Summary Tables¶
Annual Results (table_results)¶
Produces an annual summary table by aggregating daily results. Years with more than
10% missing ConcDay values are excluded.
| Column | Description |
|---|---|
DecYear |
Decimal year (mid-point of the period) |
Q |
Mean discharge (m^3^/s) |
Conc |
Mean daily concentration (mg/L) |
Flux |
Mean daily flux (kg/day) |
FNConc |
Flow-normalised concentration |
FNFlux |
Flow-normalised flux |
GenConc |
Generalized concentration (if kalman() was run) |
GenFlux |
Generalized flux (if kalman() was run) |
The period of analysis can be customised:
# Calendar year
annual = w.table_results(pa_start=1, pa_long=12)
# Water year (default)
annual = w.table_results(pa_start=10, pa_long=12)

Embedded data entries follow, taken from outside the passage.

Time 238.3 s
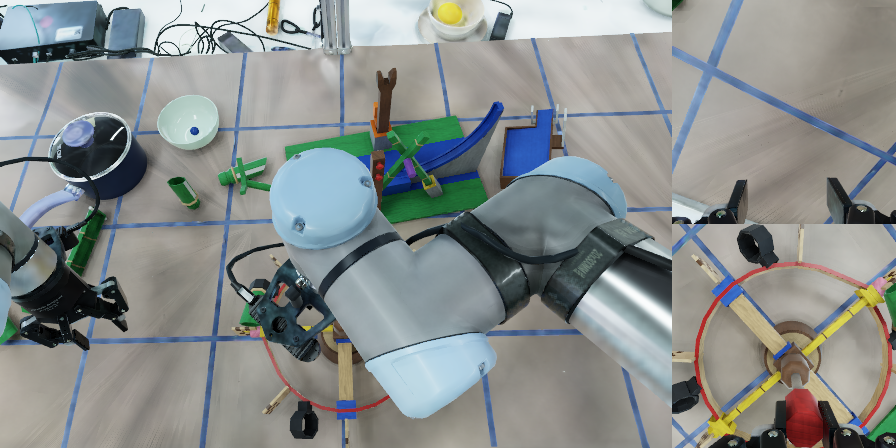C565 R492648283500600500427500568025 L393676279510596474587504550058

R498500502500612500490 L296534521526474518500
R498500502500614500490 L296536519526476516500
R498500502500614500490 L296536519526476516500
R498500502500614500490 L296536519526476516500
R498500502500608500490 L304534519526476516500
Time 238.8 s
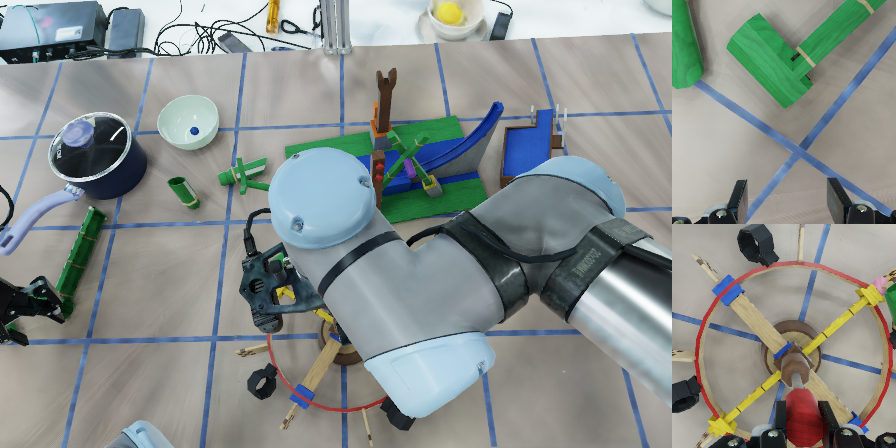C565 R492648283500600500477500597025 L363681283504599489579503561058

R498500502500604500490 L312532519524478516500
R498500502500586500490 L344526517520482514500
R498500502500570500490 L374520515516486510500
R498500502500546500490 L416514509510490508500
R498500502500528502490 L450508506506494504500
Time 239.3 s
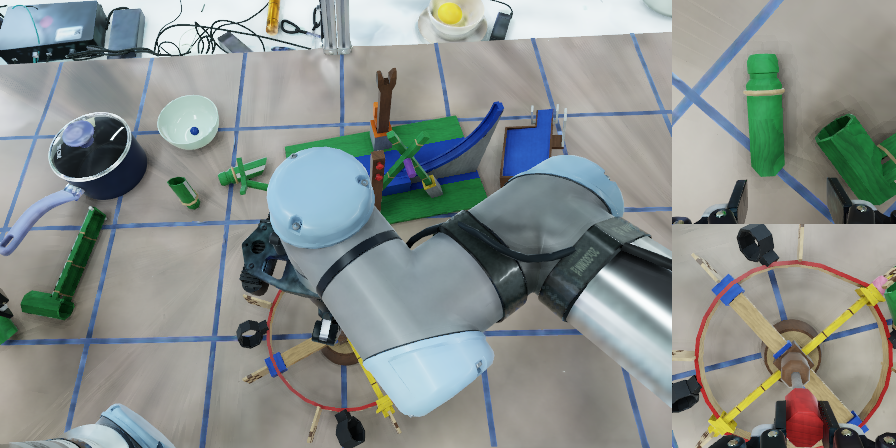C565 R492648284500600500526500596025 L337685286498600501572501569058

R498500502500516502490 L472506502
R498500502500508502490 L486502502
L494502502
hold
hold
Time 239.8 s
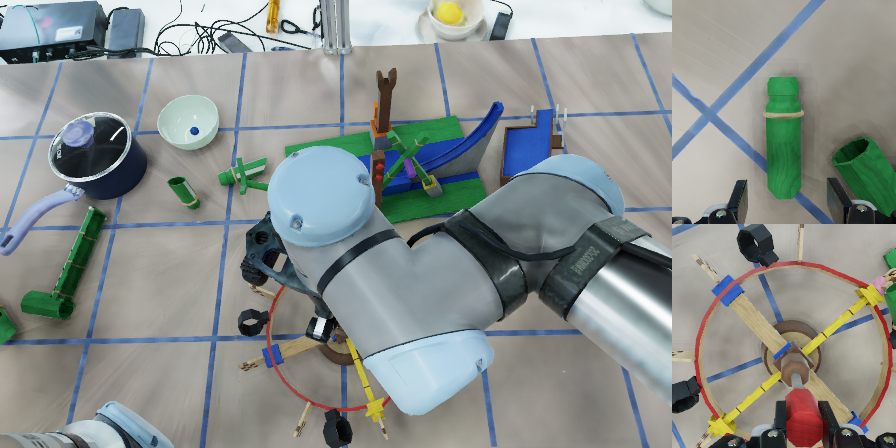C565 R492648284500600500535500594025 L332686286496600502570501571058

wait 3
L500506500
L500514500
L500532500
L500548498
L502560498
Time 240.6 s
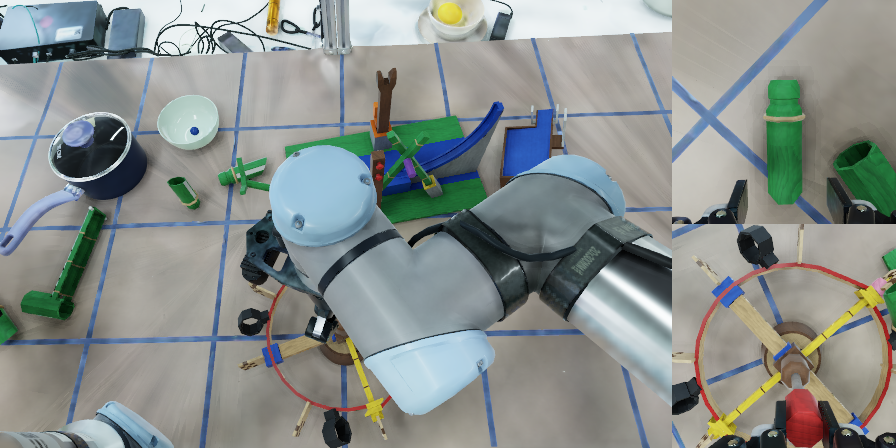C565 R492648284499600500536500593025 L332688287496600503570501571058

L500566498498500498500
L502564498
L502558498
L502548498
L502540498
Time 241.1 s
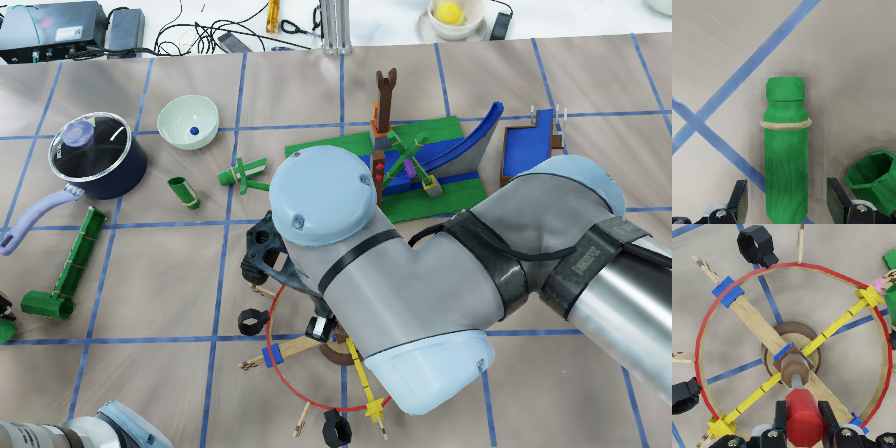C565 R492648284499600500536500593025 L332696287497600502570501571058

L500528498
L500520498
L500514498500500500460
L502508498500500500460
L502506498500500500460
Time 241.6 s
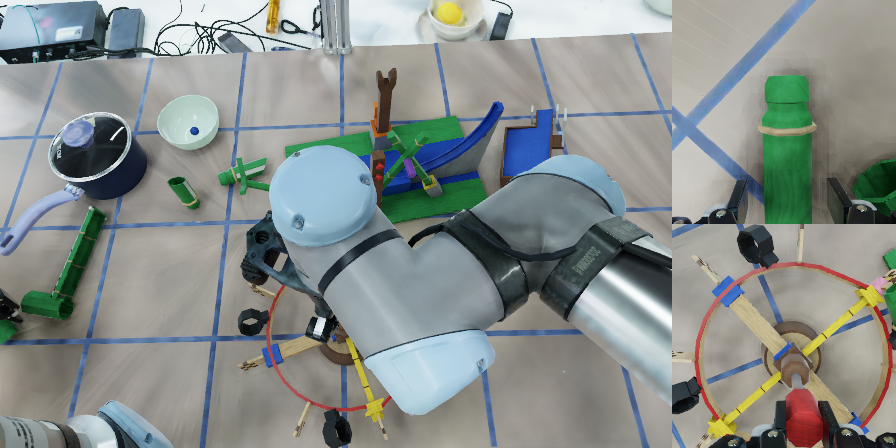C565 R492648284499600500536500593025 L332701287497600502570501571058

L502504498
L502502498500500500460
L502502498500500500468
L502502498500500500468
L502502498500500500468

Change Table (table_change)¶
Computes changes in flow-normalised values between specified years:
Returns one row per consecutive pair of years with columns:
| Column | Description |
|---|---|
Year1, Year2 |
The comparison endpoints |
FNConc_change |
Absolute change in FNConc |
FNConc_pct_change |
Percent change in FNConc |
FNConc_slope |
Annual slope (change / years) |
FNConc_pct_slope |
Annual percent slope |
FNFlux_change |
Absolute change in FNFlux |
FNFlux_pct_change |
Percent change in FNFlux |
FNFlux_slope |
Annual slope for flux |
FNFlux_pct_slope |
Annual percent slope for flux |
The flux_factor parameter (default 0.00036525) converts flux from kg/day to
10^6^ kg/year.
Error Statistics (error_stats)¶
Cross-validation error statistics based on leave-one-out predictions:
| Key | Description |
|---|---|
rsq_log_conc |
R-squared for log-concentration |
rsq_log_flux |
R-squared for log-flux |
rmse |
Root mean square error (log-space) |
sep_percent |
Standard error of prediction as a percentage |
Requires cross_validate() or fit() to have been called first.

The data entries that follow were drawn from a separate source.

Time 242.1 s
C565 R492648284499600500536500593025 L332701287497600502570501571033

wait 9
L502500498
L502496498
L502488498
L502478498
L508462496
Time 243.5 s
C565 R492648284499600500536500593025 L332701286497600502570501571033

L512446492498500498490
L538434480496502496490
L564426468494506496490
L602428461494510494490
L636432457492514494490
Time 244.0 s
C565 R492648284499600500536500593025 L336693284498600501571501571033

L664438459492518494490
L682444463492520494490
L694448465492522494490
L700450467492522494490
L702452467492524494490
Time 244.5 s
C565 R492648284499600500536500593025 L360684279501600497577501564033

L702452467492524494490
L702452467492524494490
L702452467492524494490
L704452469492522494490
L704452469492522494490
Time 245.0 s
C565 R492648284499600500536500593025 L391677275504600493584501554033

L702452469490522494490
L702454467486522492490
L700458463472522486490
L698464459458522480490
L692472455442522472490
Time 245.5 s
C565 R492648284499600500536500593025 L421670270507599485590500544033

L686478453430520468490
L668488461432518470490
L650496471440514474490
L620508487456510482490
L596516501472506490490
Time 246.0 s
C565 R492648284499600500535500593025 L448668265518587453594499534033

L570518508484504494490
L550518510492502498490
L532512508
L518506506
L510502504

Flux Bias Statistic (flux_bias_stat)¶
Evaluates the bias of flux estimates relative to observed values:
| Key | Description |
|---|---|
bias1 |
Flux bias using ConcHigh as the observed value |
bias2 |
Flux bias using ConcLow as the observed value (NaN treated as 0) |
bias3 |
Average of bias1 and bias2 |
The formula is: bias = (estimated - observed) / estimated
A value near zero indicates unbiased estimates. Positive values indicate overestimation; negative values indicate underestimation.